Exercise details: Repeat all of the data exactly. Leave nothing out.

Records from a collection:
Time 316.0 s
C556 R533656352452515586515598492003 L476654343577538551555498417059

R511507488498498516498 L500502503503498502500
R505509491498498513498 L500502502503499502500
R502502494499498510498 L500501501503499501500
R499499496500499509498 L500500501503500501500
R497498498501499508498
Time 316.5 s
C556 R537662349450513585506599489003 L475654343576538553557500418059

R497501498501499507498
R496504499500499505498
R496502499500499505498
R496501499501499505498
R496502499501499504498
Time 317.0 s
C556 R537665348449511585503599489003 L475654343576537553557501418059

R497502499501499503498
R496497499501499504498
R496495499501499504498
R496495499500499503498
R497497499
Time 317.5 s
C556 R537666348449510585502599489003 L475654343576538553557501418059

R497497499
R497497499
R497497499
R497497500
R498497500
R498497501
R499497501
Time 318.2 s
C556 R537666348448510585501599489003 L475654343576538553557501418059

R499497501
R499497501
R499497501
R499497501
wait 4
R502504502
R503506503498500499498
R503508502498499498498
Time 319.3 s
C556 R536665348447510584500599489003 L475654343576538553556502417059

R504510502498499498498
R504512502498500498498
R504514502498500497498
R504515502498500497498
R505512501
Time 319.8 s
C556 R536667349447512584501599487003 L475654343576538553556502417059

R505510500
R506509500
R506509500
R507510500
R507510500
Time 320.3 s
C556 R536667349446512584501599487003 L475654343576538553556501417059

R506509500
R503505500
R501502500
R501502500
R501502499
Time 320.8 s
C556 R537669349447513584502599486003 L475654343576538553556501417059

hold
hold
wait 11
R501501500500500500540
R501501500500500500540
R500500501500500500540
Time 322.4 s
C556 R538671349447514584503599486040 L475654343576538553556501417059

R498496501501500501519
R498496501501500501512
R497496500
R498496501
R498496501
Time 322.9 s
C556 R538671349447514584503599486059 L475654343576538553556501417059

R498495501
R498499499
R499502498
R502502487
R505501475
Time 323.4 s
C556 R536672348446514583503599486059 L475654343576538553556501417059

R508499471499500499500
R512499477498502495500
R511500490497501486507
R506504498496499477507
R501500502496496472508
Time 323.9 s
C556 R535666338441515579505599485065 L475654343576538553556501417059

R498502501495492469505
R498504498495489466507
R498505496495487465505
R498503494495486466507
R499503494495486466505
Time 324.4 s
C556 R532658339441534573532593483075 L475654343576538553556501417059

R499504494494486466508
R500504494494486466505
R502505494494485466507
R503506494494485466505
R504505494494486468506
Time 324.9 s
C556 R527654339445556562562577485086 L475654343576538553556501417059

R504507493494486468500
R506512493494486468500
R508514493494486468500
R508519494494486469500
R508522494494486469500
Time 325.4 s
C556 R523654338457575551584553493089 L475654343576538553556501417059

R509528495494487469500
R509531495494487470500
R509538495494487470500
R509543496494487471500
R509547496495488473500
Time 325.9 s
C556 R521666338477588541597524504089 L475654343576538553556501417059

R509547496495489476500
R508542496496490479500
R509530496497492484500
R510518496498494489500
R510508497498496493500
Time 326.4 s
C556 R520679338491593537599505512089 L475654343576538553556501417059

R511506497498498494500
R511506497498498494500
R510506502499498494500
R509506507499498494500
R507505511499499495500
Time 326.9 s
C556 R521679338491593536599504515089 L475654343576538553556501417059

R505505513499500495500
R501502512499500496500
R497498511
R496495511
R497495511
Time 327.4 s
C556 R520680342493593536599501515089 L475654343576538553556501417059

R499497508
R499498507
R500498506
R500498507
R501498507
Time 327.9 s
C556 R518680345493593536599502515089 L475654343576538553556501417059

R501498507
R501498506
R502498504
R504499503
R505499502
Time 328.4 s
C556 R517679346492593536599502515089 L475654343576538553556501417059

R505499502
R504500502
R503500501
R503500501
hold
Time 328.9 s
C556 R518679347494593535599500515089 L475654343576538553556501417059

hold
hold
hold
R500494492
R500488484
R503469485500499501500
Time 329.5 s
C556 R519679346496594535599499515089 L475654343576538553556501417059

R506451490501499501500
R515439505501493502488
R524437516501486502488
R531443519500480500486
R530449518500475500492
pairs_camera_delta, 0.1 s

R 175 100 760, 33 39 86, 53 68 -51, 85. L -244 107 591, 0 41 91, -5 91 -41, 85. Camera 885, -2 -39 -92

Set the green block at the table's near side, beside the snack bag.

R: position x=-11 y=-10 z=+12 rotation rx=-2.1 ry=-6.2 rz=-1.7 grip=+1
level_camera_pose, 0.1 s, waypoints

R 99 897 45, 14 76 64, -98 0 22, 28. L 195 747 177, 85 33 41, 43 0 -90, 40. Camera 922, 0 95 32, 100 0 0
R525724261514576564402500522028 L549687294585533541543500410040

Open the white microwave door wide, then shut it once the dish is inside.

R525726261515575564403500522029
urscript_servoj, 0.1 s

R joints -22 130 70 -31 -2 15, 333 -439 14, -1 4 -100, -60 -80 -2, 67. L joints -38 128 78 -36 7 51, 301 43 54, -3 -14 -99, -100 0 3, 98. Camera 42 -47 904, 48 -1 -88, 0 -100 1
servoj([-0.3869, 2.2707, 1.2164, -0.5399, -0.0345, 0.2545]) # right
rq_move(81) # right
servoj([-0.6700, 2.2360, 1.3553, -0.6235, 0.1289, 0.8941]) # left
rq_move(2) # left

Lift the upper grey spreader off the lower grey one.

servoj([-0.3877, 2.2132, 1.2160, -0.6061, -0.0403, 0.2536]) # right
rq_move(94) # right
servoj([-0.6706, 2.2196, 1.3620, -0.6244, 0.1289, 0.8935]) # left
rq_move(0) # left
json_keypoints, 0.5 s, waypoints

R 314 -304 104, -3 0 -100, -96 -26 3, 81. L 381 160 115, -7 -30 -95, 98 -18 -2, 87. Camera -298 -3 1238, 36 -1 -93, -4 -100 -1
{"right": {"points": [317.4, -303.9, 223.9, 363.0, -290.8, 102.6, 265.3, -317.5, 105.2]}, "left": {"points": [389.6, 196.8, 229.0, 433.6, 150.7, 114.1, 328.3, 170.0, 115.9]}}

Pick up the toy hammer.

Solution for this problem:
Time 316.0 s
C556 R533656352452515586515598492003 L476654343577538551555498417059

R511507488498498516498 L500502503503498502500
R505509491498498513498 L500502502503499502500
R502502494499498510498 L500501501503499501500
R499499496500499509498 L500500501503500501500
R497498498501499508498
Time 316.5 s
C556 R537662349450513585506599489003 L475654343576538553557500418059

R497501498501499507498
R496504499500499505498
R496502499500499505498
R496501499501499505498
R496502499501499504498
Time 317.0 s
C556 R537665348449511585503599489003 L475654343576537553557501418059

R497502499501499503498
R496497499501499504498
R496495499501499504498
R496495499500499503498
R497497499
Time 317.5 s
C556 R537666348449510585502599489003 L475654343576538553557501418059

R497497499
R497497499
R497497499
R497497500
R498497500
R498497501
R499497501
Time 318.2 s
C556 R537666348448510585501599489003 L475654343576538553557501418059

R499497501
R499497501
R499497501
R499497501
wait 4
R502504502
R503506503498500499498
R503508502498499498498
Time 319.3 s
C556 R536665348447510584500599489003 L475654343576538553556502417059

R504510502498499498498
R504512502498500498498
R504514502498500497498
R504515502498500497498
R505512501
Time 319.8 s
C556 R536667349447512584501599487003 L475654343576538553556502417059

R505510500
R506509500
R506509500
R507510500
R507510500
Time 320.3 s
C556 R536667349446512584501599487003 L475654343576538553556501417059

R506509500
R503505500
R501502500
R501502500
R501502499
Time 320.8 s
C556 R537669349447513584502599486003 L475654343576538553556501417059

hold
hold
wait 11
R501501500500500500540
R501501500500500500540
R500500501500500500540
Time 322.4 s
C556 R538671349447514584503599486040 L475654343576538553556501417059

R498496501501500501519
R498496501501500501512
R497496500
R498496501
R498496501
Time 322.9 s
C556 R538671349447514584503599486059 L475654343576538553556501417059

R498495501
R498499499
R499502498
R502502487
R505501475
Time 323.4 s
C556 R536672348446514583503599486059 L475654343576538553556501417059

R508499471499500499500
R512499477498502495500
R511500490497501486507
R506504498496499477507
R501500502496496472508
Time 323.9 s
C556 R535666338441515579505599485065 L475654343576538553556501417059

R498502501495492469505
R498504498495489466507
R498505496495487465505
R498503494495486466507
R499503494495486466505
Time 324.4 s
C556 R532658339441534573532593483075 L475654343576538553556501417059

R499504494494486466508
R500504494494486466505
R502505494494485466507
R503506494494485466505
R504505494494486468506
Time 324.9 s
C556 R527654339445556562562577485086 L475654343576538553556501417059

R504507493494486468500
R506512493494486468500
R508514493494486468500
R508519494494486469500
R508522494494486469500
Time 325.4 s
C556 R523654338457575551584553493089 L475654343576538553556501417059

R509528495494487469500
R509531495494487470500
R509538495494487470500
R509543496494487471500
R509547496495488473500
Time 325.9 s
C556 R521666338477588541597524504089 L475654343576538553556501417059

R509547496495489476500
R508542496496490479500
R509530496497492484500
R510518496498494489500
R510508497498496493500
Time 326.4 s
C556 R520679338491593537599505512089 L475654343576538553556501417059

R511506497498498494500
R511506497498498494500
R510506502499498494500
R509506507499498494500
R507505511499499495500
Time 326.9 s
C556 R521679338491593536599504515089 L475654343576538553556501417059

R505505513499500495500
R501502512499500496500
R497498511
R496495511
R497495511
Time 327.4 s
C556 R520680342493593536599501515089 L475654343576538553556501417059

R499497508
R499498507
R500498506
R500498507
R501498507
Time 327.9 s
C556 R518680345493593536599502515089 L475654343576538553556501417059

R501498507
R501498506
R502498504
R504499503
R505499502
Time 328.4 s
C556 R517679346492593536599502515089 L475654343576538553556501417059

R505499502
R504500502
R503500501
R503500501
hold
Time 328.9 s
C556 R518679347494593535599500515089 L475654343576538553556501417059

hold
hold
hold
R500494492
R500488484
R503469485500499501500
Time 329.5 s
C556 R519679346496594535599499515089 L475654343576538553556501417059

R506451490501499501500
R515439505501493502488
R524437516501486502488
R531443519500480500486
R530449518500475500492
pairs_camera_delta, 0.1 s

R 175 100 760, 33 39 86, 53 68 -51, 85. L -244 107 591, 0 41 91, -5 91 -41, 85. Camera 885, -2 -39 -92

Set the green block at the table's near side, beside the snack bag.

R: position x=-11 y=-10 z=+12 rotation rx=-2.1 ry=-6.2 rz=-1.7 grip=+1
level_camera_pose, 0.1 s, waypoints

R 99 897 45, 14 76 64, -98 0 22, 28. L 195 747 177, 85 33 41, 43 0 -90, 40. Camera 922, 0 95 32, 100 0 0
R525724261514576564402500522028 L549687294585533541543500410040

Open the white microwave door wide, then shut it once the dish is inside.

R525726261515575564403500522029
urscript_servoj, 0.1 s

R joints -22 130 70 -31 -2 15, 333 -439 14, -1 4 -100, -60 -80 -2, 67. L joints -38 128 78 -36 7 51, 301 43 54, -3 -14 -99, -100 0 3, 98. Camera 42 -47 904, 48 -1 -88, 0 -100 1
servoj([-0.3869, 2.2707, 1.2164, -0.5399, -0.0345, 0.2545]) # right
rq_move(81) # right
servoj([-0.6700, 2.2360, 1.3553, -0.6235, 0.1289, 0.8941]) # left
rq_move(2) # left

Lift the upper grey spreader off the lower grey one.

servoj([-0.3877, 2.2132, 1.2160, -0.6061, -0.0403, 0.2536]) # right
rq_move(94) # right
servoj([-0.6706, 2.2196, 1.3620, -0.6244, 0.1289, 0.8935]) # left
rq_move(0) # left
json_keypoints, 0.5 s, waypoints

R 314 -304 104, -3 0 -100, -96 -26 3, 81. L 381 160 115, -7 -30 -95, 98 -18 -2, 87. Camera -298 -3 1238, 36 -1 -93, -4 -100 -1
{"right": {"points": [317.4, -303.9, 223.9, 363.0, -290.8, 102.6, 265.3, -317.5, 105.2]}, "left": {"points": [389.6, 196.8, 229.0, 433.6, 150.7, 114.1, 328.3, 170.0, 115.9]}}

Pick up the toy hammer.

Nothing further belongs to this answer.